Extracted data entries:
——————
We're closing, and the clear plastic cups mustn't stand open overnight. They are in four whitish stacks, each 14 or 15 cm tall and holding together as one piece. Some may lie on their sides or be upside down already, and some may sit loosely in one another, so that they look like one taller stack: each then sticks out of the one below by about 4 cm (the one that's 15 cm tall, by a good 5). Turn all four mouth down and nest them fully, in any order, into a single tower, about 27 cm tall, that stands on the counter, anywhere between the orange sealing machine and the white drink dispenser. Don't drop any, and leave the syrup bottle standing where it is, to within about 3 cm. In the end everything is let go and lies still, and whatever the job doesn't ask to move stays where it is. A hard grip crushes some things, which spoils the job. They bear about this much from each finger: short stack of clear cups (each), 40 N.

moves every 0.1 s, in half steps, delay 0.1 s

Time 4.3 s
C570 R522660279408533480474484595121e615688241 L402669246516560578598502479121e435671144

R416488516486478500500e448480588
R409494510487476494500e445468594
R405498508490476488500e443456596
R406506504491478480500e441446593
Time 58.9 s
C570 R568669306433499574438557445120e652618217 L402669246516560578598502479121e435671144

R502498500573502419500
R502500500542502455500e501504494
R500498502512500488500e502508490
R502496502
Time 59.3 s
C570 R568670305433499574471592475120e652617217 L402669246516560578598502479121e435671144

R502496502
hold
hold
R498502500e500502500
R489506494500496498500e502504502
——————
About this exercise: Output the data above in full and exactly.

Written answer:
We're closing, and the clear plastic cups mustn't stand open overnight. They are in four whitish stacks, each 14 or 15 cm tall and holding together as one piece. Some may lie on their sides or be upside down already, and some may sit loosely in one another, so that they look like one taller stack: each then sticks out of the one below by about 4 cm (the one that's 15 cm tall, by a good 5). Turn all four mouth down and nest them fully, in any order, into a single tower, about 27 cm tall, that stands on the counter, anywhere between the orange sealing machine and the white drink dispenser. Don't drop any, and leave the syrup bottle standing where it is, to within about 3 cm. In the end everything is let go and lies still, and whatever the job doesn't ask to move stays where it is. A hard grip crushes some things, which spoils the job. They bear about this much from each finger: short stack of clear cups (each), 40 N.

moves every 0.1 s, in half steps, delay 0.1 s

Time 4.3 s
C570 R522660279408533480474484595121e615688241 L402669246516560578598502479121e435671144

R416488516486478500500e448480588
R409494510487476494500e445468594
R405498508490476488500e443456596
R406506504491478480500e441446593
Time 58.9 s
C570 R568669306433499574438557445120e652618217 L402669246516560578598502479121e435671144

R502498500573502419500
R502500500542502455500e501504494
R500498502512500488500e502508490
R502496502
Time 59.3 s
C570 R568670305433499574471592475120e652617217 L402669246516560578598502479121e435671144

R502496502
hold
hold
R498502500e500502500
R489506494500496498500e502504502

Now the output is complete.